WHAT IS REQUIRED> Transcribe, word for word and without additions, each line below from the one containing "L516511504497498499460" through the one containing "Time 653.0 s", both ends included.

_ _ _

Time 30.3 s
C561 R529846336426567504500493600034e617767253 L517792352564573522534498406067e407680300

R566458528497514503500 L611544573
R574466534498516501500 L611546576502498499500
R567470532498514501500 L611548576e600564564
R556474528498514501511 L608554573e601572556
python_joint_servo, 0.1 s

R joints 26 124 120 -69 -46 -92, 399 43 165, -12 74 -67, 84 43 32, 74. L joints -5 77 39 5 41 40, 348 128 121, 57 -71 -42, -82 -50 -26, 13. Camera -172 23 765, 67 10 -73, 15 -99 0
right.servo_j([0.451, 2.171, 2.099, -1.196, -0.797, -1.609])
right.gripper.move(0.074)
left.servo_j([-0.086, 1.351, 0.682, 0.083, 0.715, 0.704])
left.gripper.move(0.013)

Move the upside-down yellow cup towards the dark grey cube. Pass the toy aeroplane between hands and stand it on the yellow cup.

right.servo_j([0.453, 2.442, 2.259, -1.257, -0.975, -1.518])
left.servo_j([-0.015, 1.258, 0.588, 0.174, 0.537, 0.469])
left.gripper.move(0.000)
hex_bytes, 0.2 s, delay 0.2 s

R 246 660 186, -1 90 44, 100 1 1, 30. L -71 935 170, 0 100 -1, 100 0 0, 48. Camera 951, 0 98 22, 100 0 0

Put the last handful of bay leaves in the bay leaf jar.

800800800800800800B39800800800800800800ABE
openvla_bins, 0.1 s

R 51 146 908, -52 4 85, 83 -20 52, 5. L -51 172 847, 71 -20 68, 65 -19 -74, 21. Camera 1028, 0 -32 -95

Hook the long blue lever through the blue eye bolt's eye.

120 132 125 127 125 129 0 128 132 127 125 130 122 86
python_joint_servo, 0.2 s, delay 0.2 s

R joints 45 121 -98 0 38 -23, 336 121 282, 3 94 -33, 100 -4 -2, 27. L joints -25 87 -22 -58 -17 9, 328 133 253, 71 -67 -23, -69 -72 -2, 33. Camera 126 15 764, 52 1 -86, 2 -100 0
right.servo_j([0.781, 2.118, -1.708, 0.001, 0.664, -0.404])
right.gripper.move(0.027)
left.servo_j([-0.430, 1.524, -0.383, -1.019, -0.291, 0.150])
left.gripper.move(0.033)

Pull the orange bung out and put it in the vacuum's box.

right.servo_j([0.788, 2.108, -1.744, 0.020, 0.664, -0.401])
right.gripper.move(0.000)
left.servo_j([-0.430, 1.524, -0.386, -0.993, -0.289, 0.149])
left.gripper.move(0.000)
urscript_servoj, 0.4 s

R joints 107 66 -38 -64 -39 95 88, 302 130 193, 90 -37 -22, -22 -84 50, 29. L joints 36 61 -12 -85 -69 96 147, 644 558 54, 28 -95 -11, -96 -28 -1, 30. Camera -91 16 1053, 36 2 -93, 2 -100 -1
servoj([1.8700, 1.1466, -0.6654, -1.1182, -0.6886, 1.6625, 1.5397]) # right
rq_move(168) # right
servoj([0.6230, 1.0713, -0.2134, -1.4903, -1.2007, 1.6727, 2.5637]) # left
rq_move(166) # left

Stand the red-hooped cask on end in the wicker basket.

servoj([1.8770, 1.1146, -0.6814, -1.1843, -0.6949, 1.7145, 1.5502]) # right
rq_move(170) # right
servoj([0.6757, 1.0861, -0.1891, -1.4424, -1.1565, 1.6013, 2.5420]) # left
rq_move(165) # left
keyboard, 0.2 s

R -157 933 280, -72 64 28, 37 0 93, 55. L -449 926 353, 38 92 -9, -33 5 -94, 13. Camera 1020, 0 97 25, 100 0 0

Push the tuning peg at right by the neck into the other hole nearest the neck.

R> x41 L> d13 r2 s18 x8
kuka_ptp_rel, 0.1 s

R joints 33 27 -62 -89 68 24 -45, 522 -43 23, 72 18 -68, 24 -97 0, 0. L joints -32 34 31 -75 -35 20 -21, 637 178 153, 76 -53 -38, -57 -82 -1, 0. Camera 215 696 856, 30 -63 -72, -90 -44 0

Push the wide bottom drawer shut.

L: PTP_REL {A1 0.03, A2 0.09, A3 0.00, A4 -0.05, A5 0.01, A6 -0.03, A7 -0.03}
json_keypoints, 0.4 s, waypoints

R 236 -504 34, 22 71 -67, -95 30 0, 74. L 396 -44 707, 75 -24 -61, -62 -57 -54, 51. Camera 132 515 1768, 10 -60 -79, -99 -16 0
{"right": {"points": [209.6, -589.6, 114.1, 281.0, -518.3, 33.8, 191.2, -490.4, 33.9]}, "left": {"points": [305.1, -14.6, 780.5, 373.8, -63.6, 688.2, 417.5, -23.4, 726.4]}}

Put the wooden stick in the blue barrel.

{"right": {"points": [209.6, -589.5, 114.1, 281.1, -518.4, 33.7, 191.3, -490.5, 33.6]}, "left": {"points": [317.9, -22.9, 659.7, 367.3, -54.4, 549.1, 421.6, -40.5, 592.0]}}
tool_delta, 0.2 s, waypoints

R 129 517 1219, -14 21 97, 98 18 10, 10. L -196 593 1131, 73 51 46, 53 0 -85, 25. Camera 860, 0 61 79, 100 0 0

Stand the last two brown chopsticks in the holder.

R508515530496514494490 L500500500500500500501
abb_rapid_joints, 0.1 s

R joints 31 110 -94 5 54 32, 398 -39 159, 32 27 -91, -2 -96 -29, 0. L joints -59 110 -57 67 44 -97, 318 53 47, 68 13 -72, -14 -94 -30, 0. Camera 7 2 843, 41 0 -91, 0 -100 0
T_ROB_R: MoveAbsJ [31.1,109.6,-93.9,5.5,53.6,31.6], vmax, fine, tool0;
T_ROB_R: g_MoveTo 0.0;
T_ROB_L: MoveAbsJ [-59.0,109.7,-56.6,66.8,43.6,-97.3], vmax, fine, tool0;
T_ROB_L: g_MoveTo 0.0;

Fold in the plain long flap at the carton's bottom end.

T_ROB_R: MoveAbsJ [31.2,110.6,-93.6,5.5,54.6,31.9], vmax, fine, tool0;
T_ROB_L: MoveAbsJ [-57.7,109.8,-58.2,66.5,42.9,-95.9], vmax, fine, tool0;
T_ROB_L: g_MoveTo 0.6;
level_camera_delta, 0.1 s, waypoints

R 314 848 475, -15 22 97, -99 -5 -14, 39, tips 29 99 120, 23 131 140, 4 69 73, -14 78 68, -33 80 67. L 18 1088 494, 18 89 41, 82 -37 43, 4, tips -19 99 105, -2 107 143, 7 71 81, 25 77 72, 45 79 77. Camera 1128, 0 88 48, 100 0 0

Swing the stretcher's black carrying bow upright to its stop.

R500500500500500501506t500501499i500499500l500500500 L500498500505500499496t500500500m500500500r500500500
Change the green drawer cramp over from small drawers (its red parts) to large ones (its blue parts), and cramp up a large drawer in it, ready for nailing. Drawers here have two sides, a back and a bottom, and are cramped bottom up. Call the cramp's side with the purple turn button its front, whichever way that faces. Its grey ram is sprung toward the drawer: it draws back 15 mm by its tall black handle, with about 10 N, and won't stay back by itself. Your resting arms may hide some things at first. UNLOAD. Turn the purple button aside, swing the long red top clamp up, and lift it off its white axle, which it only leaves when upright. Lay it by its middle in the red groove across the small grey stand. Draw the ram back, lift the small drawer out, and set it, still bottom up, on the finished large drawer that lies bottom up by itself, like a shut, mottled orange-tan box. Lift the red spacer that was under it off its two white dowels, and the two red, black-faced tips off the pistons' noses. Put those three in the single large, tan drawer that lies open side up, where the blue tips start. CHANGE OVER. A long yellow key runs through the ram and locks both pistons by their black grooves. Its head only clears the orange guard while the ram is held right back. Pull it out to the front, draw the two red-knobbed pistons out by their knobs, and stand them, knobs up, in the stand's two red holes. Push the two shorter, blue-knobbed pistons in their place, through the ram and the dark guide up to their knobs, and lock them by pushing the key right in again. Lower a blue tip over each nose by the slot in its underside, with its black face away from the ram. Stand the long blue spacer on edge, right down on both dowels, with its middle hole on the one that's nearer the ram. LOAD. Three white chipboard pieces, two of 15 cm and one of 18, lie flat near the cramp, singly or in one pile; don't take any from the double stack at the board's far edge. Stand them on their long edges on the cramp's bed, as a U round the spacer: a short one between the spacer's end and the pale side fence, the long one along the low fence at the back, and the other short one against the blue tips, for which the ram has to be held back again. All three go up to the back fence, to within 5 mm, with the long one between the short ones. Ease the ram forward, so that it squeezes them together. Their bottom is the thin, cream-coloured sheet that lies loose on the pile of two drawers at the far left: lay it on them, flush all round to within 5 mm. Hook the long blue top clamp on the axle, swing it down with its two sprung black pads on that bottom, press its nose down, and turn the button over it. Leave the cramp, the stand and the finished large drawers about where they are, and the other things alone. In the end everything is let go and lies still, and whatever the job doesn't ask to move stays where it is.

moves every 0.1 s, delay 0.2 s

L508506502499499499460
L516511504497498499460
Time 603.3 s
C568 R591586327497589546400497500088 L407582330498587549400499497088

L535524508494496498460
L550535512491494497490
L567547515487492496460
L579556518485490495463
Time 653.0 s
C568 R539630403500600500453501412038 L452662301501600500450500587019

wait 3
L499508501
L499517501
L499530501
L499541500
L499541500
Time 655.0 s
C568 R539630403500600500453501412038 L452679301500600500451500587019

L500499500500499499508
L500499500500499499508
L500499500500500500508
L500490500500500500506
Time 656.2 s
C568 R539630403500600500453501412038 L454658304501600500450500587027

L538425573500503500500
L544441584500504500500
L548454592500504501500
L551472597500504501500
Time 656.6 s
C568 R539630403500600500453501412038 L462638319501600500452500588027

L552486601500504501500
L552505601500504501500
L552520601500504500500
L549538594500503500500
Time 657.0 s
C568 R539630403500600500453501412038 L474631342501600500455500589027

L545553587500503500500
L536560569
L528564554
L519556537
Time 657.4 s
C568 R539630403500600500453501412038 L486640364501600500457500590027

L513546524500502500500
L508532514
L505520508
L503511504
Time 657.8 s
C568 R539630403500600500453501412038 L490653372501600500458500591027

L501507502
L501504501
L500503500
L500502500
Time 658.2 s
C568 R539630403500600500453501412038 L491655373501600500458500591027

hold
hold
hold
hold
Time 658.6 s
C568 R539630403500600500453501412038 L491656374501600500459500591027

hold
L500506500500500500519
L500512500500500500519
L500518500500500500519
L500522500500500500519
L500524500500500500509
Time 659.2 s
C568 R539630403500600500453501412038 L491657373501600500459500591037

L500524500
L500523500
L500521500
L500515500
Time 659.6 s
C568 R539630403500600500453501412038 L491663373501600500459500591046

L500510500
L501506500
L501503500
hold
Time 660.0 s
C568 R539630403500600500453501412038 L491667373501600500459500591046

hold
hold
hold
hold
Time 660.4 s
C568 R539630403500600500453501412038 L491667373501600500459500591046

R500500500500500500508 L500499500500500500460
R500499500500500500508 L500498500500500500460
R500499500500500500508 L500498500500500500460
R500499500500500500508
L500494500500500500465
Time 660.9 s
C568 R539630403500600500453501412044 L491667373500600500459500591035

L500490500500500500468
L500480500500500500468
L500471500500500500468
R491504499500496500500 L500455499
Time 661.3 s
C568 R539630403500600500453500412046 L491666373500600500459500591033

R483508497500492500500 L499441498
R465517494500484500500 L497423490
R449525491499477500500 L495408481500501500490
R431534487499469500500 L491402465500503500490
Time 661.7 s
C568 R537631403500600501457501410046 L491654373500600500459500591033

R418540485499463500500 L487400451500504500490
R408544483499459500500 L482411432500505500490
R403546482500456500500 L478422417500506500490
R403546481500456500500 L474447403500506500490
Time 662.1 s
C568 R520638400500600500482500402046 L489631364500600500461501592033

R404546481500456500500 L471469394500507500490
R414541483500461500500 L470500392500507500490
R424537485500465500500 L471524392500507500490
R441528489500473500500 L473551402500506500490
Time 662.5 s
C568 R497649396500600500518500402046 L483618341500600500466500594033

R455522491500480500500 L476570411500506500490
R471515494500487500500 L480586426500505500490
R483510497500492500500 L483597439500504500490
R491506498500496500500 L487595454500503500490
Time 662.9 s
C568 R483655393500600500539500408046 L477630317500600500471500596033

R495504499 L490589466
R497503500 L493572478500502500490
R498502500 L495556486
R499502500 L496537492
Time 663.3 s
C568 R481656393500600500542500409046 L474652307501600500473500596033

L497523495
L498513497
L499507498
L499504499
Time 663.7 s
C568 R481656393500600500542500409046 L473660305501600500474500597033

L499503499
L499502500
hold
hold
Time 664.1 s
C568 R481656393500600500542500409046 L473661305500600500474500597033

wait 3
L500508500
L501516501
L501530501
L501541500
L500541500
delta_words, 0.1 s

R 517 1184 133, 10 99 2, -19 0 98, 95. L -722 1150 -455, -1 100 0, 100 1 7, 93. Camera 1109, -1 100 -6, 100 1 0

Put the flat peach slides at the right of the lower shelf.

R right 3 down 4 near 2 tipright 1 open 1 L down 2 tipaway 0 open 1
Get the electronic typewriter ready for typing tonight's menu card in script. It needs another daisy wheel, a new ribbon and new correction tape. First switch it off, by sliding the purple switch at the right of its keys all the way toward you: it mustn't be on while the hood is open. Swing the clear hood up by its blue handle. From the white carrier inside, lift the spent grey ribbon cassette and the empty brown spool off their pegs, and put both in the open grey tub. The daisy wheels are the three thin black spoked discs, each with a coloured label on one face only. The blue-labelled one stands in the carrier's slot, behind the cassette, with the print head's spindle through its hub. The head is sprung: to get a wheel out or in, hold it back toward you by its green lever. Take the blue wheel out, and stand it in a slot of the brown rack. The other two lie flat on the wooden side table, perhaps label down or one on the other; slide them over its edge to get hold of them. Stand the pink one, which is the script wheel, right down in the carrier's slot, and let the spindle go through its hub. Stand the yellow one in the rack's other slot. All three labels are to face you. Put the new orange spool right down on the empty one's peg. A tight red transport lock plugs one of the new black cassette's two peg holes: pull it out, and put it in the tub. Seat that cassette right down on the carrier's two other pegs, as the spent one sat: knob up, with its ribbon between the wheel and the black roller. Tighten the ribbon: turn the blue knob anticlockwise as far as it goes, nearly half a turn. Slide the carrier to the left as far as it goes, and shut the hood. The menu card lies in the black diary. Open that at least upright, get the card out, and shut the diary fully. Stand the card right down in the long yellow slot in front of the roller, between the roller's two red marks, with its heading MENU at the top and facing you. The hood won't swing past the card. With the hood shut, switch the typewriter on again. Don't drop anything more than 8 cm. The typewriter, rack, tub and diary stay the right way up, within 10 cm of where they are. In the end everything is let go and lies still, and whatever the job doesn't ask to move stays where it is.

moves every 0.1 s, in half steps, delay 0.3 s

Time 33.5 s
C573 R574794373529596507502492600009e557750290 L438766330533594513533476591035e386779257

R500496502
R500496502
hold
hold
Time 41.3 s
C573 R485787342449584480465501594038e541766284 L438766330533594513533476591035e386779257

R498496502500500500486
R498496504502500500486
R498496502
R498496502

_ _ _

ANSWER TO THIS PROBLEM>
L516511504497498499460
Time 603.3 s
C568 R591586327497589546400497500088 L407582330498587549400499497088

L535524508494496498460
L550535512491494497490
L567547515487492496460
L579556518485490495463
Time 653.0 s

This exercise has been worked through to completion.